The babes are in the hood, Manchester United's neighbourhood to be precise, and they are not going away without a fight. This win secured by Harry Kewell's tenth goal of the season leaves Leeds just three points behind the Premiership leaders from Old Trafford.

And guess who is coming to play with David O'Leary's babies next Sunday morning - Manchester United, of course.
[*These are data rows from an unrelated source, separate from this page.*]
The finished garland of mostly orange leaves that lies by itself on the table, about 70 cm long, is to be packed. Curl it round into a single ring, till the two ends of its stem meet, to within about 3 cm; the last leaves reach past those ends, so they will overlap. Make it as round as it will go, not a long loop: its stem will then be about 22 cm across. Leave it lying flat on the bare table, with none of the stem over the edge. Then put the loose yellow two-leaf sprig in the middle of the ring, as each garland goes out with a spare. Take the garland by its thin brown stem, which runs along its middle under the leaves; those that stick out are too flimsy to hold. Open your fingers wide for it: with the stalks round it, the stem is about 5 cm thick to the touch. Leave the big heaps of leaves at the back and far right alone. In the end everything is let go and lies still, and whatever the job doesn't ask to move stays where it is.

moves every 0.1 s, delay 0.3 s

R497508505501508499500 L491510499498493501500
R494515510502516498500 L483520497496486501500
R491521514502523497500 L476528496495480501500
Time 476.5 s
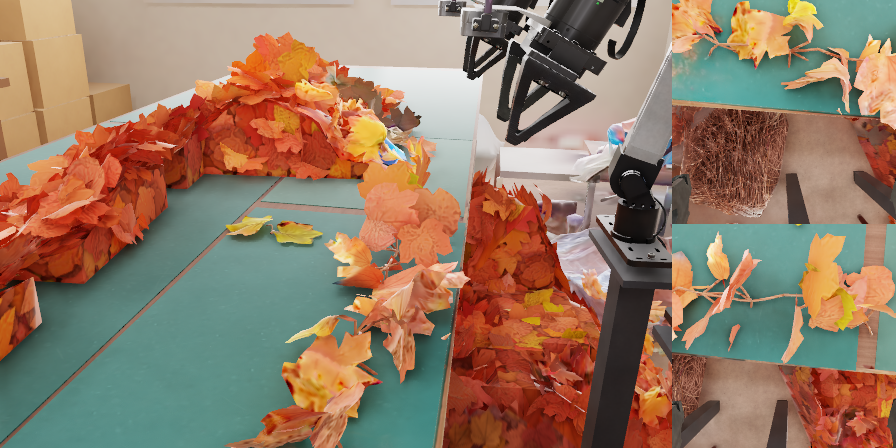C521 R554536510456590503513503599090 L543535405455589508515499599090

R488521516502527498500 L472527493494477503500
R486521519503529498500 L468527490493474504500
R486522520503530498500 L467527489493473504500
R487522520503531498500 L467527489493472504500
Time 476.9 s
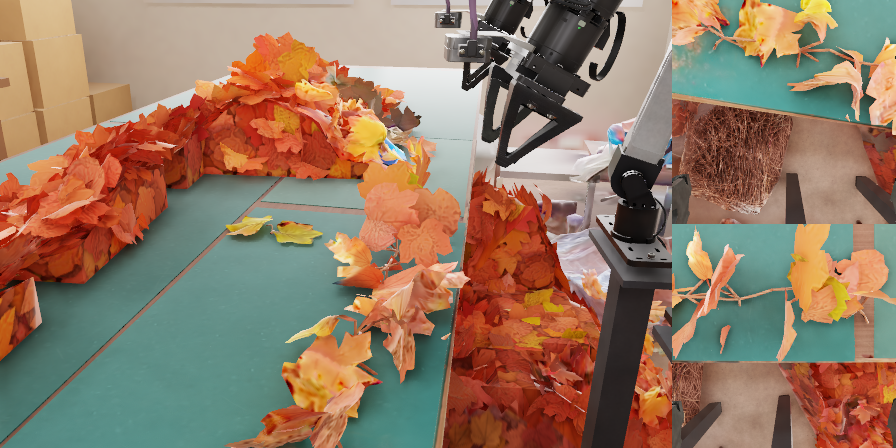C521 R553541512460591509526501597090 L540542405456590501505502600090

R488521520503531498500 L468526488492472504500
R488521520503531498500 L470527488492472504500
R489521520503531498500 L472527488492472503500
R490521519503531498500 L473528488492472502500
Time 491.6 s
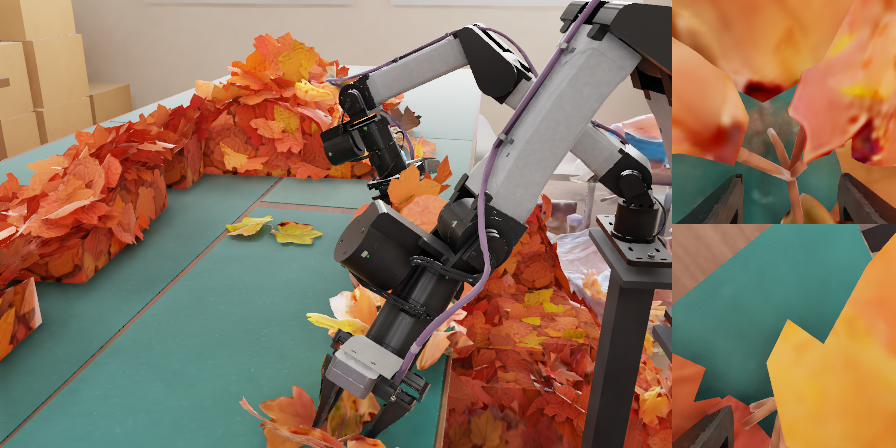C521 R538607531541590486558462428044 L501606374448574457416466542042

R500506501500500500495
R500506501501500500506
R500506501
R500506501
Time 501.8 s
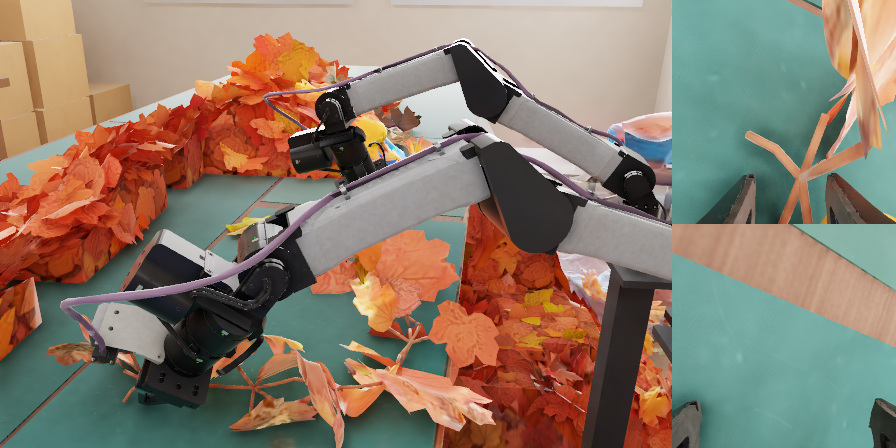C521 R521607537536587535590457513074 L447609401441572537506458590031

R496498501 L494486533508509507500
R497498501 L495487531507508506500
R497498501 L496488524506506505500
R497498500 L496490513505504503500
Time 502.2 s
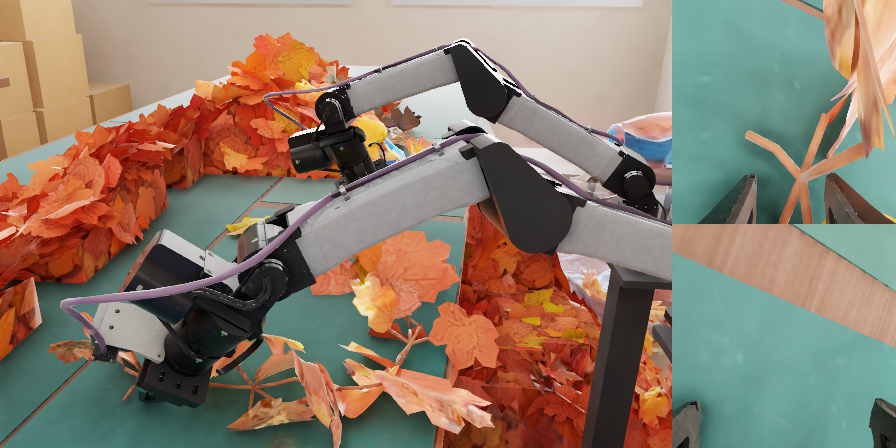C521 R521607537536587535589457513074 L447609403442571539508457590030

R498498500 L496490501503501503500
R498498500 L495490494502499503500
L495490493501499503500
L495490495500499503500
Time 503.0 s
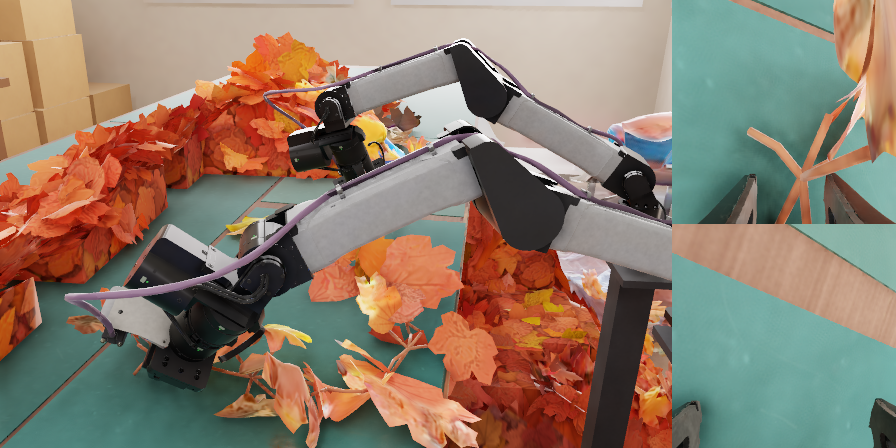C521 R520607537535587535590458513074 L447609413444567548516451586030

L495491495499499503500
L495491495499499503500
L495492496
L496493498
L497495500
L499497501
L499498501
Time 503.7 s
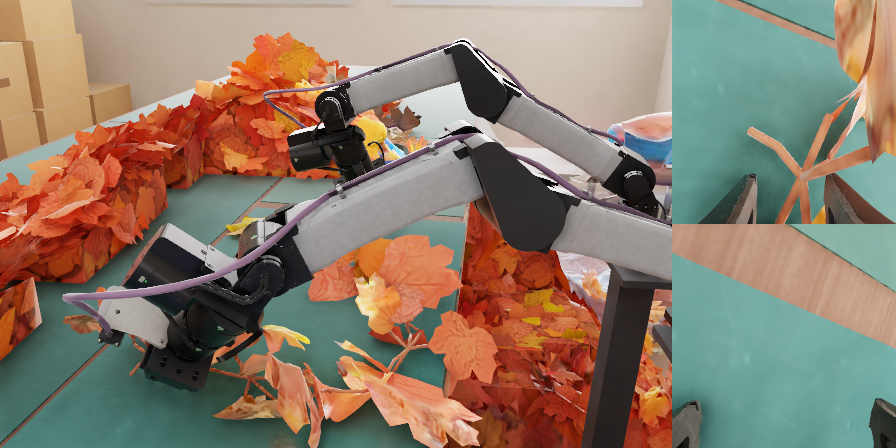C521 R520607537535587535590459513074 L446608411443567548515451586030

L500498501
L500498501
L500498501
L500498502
O'Leary still insists on referring to his young players as being barely out of kindergarten, but the way they survived this ill-tempered match showed they can last the course and mix it with the big boys.

When Leeds are snarling, the whole of Elland Road snarls too and it will again be the place to be next weekend.

© Guardian Media Group plc

O'Leary talks up a title fight - Ian Ross

Copy from Football Unlimited of 13/02/2000.

As David O'Leary ponders those imminent decisions which will shape both his own and his team's short-term destiny, he would be well advised to adopt the fatalistic, almost whimsical, demeanour of the last manager to take Leeds to a league title.

Howard Wilkinson, for all his image as some sort of befuddled extra from an Alan Bennett play, and the personification of Yorkshire stubbornness, never had any problem in spotting the enemy.

In good times and bad Wilkinson never once hesitated to point the finger in the general direction of the opposition when asked to list the hurdles in front of his own team. From his perspective it was all so very simple: the problem was always the quality of the other guy's players. That was the harsh, undeniable fact, everything else was supposition or fantasy.